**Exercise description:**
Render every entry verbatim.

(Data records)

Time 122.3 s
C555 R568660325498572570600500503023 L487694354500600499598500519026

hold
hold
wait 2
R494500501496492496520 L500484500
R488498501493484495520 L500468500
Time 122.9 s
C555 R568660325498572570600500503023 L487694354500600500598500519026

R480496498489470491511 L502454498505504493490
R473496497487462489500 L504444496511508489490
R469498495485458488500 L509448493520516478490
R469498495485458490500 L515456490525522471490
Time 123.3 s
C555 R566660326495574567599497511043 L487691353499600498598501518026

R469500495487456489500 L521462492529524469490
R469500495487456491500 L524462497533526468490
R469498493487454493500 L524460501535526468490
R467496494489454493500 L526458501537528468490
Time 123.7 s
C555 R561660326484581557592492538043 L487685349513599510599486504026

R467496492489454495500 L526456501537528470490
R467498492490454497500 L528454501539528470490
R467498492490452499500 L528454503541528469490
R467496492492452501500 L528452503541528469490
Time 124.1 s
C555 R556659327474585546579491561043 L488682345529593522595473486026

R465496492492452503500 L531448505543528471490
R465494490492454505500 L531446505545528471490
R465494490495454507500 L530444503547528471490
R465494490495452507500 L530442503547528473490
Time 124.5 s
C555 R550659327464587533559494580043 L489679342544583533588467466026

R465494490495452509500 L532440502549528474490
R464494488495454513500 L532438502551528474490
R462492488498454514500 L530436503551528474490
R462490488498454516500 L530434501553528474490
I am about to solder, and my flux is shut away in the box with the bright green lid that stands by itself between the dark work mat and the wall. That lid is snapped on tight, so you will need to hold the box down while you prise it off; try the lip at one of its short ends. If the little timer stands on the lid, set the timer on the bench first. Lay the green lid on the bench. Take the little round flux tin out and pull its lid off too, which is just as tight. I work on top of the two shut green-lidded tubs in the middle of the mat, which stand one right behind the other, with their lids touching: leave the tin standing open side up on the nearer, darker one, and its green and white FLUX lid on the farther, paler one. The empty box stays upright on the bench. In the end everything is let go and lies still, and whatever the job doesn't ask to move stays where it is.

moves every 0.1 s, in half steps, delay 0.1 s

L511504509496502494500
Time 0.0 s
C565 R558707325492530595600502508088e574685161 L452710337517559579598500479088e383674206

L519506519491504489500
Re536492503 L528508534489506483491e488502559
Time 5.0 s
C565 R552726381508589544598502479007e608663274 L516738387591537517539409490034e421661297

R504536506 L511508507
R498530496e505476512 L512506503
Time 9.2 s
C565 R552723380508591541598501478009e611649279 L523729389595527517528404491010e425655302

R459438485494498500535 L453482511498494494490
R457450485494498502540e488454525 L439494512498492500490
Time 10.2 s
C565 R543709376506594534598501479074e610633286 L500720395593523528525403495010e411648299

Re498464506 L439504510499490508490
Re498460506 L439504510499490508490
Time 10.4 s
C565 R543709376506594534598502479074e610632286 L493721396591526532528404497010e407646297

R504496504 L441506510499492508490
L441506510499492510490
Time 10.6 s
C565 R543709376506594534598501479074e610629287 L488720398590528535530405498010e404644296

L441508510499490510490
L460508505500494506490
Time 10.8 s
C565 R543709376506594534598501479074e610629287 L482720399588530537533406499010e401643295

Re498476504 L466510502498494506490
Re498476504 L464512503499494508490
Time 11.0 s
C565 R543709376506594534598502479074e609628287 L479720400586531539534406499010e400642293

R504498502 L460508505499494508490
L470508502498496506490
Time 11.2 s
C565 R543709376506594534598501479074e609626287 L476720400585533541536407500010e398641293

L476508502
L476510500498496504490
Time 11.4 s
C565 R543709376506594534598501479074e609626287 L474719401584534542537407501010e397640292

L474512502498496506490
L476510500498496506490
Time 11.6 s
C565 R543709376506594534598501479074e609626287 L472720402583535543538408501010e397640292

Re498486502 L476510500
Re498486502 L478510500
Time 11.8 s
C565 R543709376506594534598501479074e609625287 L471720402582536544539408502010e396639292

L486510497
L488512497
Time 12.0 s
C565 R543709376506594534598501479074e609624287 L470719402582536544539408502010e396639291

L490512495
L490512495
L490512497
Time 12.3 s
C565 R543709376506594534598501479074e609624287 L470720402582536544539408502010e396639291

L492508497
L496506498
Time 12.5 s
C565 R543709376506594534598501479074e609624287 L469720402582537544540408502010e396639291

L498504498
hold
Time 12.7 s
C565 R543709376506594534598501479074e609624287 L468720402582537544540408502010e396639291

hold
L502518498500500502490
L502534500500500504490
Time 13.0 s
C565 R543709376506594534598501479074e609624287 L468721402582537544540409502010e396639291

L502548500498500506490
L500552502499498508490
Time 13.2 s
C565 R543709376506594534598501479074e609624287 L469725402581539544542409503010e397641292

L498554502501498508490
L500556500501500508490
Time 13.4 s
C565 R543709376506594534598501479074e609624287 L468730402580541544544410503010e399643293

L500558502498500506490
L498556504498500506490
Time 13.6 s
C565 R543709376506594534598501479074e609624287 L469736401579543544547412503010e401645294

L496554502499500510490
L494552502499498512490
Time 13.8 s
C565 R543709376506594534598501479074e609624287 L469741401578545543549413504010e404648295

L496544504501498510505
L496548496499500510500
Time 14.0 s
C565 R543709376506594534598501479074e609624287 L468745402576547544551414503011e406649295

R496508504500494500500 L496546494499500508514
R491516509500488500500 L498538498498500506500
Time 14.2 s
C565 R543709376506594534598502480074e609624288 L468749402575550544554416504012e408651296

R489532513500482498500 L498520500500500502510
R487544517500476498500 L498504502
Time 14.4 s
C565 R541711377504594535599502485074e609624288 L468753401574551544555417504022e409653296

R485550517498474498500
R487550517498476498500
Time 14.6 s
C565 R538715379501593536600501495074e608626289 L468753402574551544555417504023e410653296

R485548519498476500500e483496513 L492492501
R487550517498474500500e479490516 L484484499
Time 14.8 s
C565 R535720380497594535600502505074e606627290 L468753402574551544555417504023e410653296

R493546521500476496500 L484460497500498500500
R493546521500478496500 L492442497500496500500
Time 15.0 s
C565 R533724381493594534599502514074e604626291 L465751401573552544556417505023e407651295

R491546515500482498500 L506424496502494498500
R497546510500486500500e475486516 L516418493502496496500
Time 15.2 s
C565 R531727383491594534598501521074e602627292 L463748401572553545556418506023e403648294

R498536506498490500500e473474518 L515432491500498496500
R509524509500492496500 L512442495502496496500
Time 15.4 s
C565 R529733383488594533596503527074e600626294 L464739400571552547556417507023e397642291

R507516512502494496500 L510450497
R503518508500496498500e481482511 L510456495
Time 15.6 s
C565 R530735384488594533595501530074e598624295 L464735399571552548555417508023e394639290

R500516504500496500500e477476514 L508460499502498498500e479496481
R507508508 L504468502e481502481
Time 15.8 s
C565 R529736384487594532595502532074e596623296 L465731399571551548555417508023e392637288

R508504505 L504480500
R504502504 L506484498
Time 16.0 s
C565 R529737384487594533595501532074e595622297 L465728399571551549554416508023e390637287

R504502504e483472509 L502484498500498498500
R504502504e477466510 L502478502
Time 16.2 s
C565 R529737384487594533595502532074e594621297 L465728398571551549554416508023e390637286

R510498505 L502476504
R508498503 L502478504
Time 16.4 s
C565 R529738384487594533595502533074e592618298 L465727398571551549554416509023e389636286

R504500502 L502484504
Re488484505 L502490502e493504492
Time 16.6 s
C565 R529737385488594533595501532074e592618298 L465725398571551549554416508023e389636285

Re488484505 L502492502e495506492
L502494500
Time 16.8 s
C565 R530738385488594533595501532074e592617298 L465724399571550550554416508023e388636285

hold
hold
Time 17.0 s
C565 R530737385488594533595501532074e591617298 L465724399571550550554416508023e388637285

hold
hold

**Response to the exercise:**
Time 122.3 s
C555 R568660325498572570600500503023 L487694354500600499598500519026

hold
hold
wait 2
R494500501496492496520 L500484500
R488498501493484495520 L500468500
Time 122.9 s
C555 R568660325498572570600500503023 L487694354500600500598500519026

R480496498489470491511 L502454498505504493490
R473496497487462489500 L504444496511508489490
R469498495485458488500 L509448493520516478490
R469498495485458490500 L515456490525522471490
Time 123.3 s
C555 R566660326495574567599497511043 L487691353499600498598501518026

R469500495487456489500 L521462492529524469490
R469500495487456491500 L524462497533526468490
R469498493487454493500 L524460501535526468490
R467496494489454493500 L526458501537528468490
Time 123.7 s
C555 R561660326484581557592492538043 L487685349513599510599486504026

R467496492489454495500 L526456501537528470490
R467498492490454497500 L528454501539528470490
R467498492490452499500 L528454503541528469490
R467496492492452501500 L528452503541528469490
Time 124.1 s
C555 R556659327474585546579491561043 L488682345529593522595473486026

R465496492492452503500 L531448505543528471490
R465494490492454505500 L531446505545528471490
R465494490495454507500 L530444503547528471490
R465494490495452507500 L530442503547528473490
Time 124.5 s
C555 R550659327464587533559494580043 L489679342544583533588467466026

R465494490495452509500 L532440502549528474490
R464494488495454513500 L532438502551528474490
R462492488498454514500 L530436503551528474490
R462490488498454516500 L530434501553528474490
I am about to solder, and my flux is shut away in the box with the bright green lid that stands by itself between the dark work mat and the wall. That lid is snapped on tight, so you will need to hold the box down while you prise it off; try the lip at one of its short ends. If the little timer stands on the lid, set the timer on the bench first. Lay the green lid on the bench. Take the little round flux tin out and pull its lid off too, which is just as tight. I work on top of the two shut green-lidded tubs in the middle of the mat, which stand one right behind the other, with their lids touching: leave the tin standing open side up on the nearer, darker one, and its green and white FLUX lid on the farther, paler one. The empty box stays upright on the bench. In the end everything is let go and lies still, and whatever the job doesn't ask to move stays where it is.

moves every 0.1 s, in half steps, delay 0.1 s

L511504509496502494500
Time 0.0 s
C565 R558707325492530595600502508088e574685161 L452710337517559579598500479088e383674206

L519506519491504489500
Re536492503 L528508534489506483491e488502559
Time 5.0 s
C565 R552726381508589544598502479007e608663274 L516738387591537517539409490034e421661297

R504536506 L511508507
R498530496e505476512 L512506503
Time 9.2 s
C565 R552723380508591541598501478009e611649279 L523729389595527517528404491010e425655302

R459438485494498500535 L453482511498494494490
R457450485494498502540e488454525 L439494512498492500490
Time 10.2 s
C565 R543709376506594534598501479074e610633286 L500720395593523528525403495010e411648299

Re498464506 L439504510499490508490
Re498460506 L439504510499490508490
Time 10.4 s
C565 R543709376506594534598502479074e610632286 L493721396591526532528404497010e407646297

R504496504 L441506510499492508490
L441506510499492510490
Time 10.6 s
C565 R543709376506594534598501479074e610629287 L488720398590528535530405498010e404644296

L441508510499490510490
L460508505500494506490
Time 10.8 s
C565 R543709376506594534598501479074e610629287 L482720399588530537533406499010e401643295

Re498476504 L466510502498494506490
Re498476504 L464512503499494508490
Time 11.0 s
C565 R543709376506594534598502479074e609628287 L479720400586531539534406499010e400642293

R504498502 L460508505499494508490
L470508502498496506490
Time 11.2 s
C565 R543709376506594534598501479074e609626287 L476720400585533541536407500010e398641293

L476508502
L476510500498496504490
Time 11.4 s
C565 R543709376506594534598501479074e609626287 L474719401584534542537407501010e397640292

L474512502498496506490
L476510500498496506490
Time 11.6 s
C565 R543709376506594534598501479074e609626287 L472720402583535543538408501010e397640292

Re498486502 L476510500
Re498486502 L478510500
Time 11.8 s
C565 R543709376506594534598501479074e609625287 L471720402582536544539408502010e396639292

L486510497
L488512497
Time 12.0 s
C565 R543709376506594534598501479074e609624287 L470719402582536544539408502010e396639291

L490512495
L490512495
L490512497
Time 12.3 s
C565 R543709376506594534598501479074e609624287 L470720402582536544539408502010e396639291

L492508497
L496506498
Time 12.5 s
C565 R543709376506594534598501479074e609624287 L469720402582537544540408502010e396639291

L498504498
hold
Time 12.7 s
C565 R543709376506594534598501479074e609624287 L468720402582537544540408502010e396639291

hold
L502518498500500502490
L502534500500500504490
Time 13.0 s
C565 R543709376506594534598501479074e609624287 L468721402582537544540409502010e396639291

L502548500498500506490
L500552502499498508490
Time 13.2 s
C565 R543709376506594534598501479074e609624287 L469725402581539544542409503010e397641292

L498554502501498508490
L500556500501500508490
Time 13.4 s
C565 R543709376506594534598501479074e609624287 L468730402580541544544410503010e399643293

L500558502498500506490
L498556504498500506490
Time 13.6 s
C565 R543709376506594534598501479074e609624287 L469736401579543544547412503010e401645294

L496554502499500510490
L494552502499498512490
Time 13.8 s
C565 R543709376506594534598501479074e609624287 L469741401578545543549413504010e404648295

L496544504501498510505
L496548496499500510500
Time 14.0 s
C565 R543709376506594534598501479074e609624287 L468745402576547544551414503011e406649295

R496508504500494500500 L496546494499500508514
R491516509500488500500 L498538498498500506500
Time 14.2 s
C565 R543709376506594534598502480074e609624288 L468749402575550544554416504012e408651296

R489532513500482498500 L498520500500500502510
R487544517500476498500 L498504502
Time 14.4 s
C565 R541711377504594535599502485074e609624288 L468753401574551544555417504022e409653296

R485550517498474498500
R487550517498476498500
Time 14.6 s
C565 R538715379501593536600501495074e608626289 L468753402574551544555417504023e410653296

R485548519498476500500e483496513 L492492501
R487550517498474500500e479490516 L484484499
Time 14.8 s
C565 R535720380497594535600502505074e606627290 L468753402574551544555417504023e410653296

R493546521500476496500 L484460497500498500500
R493546521500478496500 L492442497500496500500
Time 15.0 s
C565 R533724381493594534599502514074e604626291 L465751401573552544556417505023e407651295

R491546515500482498500 L506424496502494498500
R497546510500486500500e475486516 L516418493502496496500
Time 15.2 s
C565 R531727383491594534598501521074e602627292 L463748401572553545556418506023e403648294

R498536506498490500500e473474518 L515432491500498496500
R509524509500492496500 L512442495502496496500
Time 15.4 s
C565 R529733383488594533596503527074e600626294 L464739400571552547556417507023e397642291

R507516512502494496500 L510450497
R503518508500496498500e481482511 L510456495
Time 15.6 s
C565 R530735384488594533595501530074e598624295 L464735399571552548555417508023e394639290

R500516504500496500500e477476514 L508460499502498498500e479496481
R507508508 L504468502e481502481
Time 15.8 s
C565 R529736384487594532595502532074e596623296 L465731399571551548555417508023e392637288

R508504505 L504480500
R504502504 L506484498
Time 16.0 s
C565 R529737384487594533595501532074e595622297 L465728399571551549554416508023e390637287

R504502504e483472509 L502484498500498498500
R504502504e477466510 L502478502
Time 16.2 s
C565 R529737384487594533595502532074e594621297 L465728398571551549554416508023e390637286

R510498505 L502476504
R508498503 L502478504
Time 16.4 s
C565 R529738384487594533595502533074e592618298 L465727398571551549554416509023e389636286

R504500502 L502484504
Re488484505 L502490502e493504492
Time 16.6 s
C565 R529737385488594533595501532074e592618298 L465725398571551549554416508023e389636285

Re488484505 L502492502e495506492
L502494500
Time 16.8 s
C565 R530738385488594533595501532074e592617298 L465724399571550550554416508023e388636285

hold
hold
Time 17.0 s
C565 R530737385488594533595501532074e591617298 L465724399571550550554416508023e388637285

hold
hold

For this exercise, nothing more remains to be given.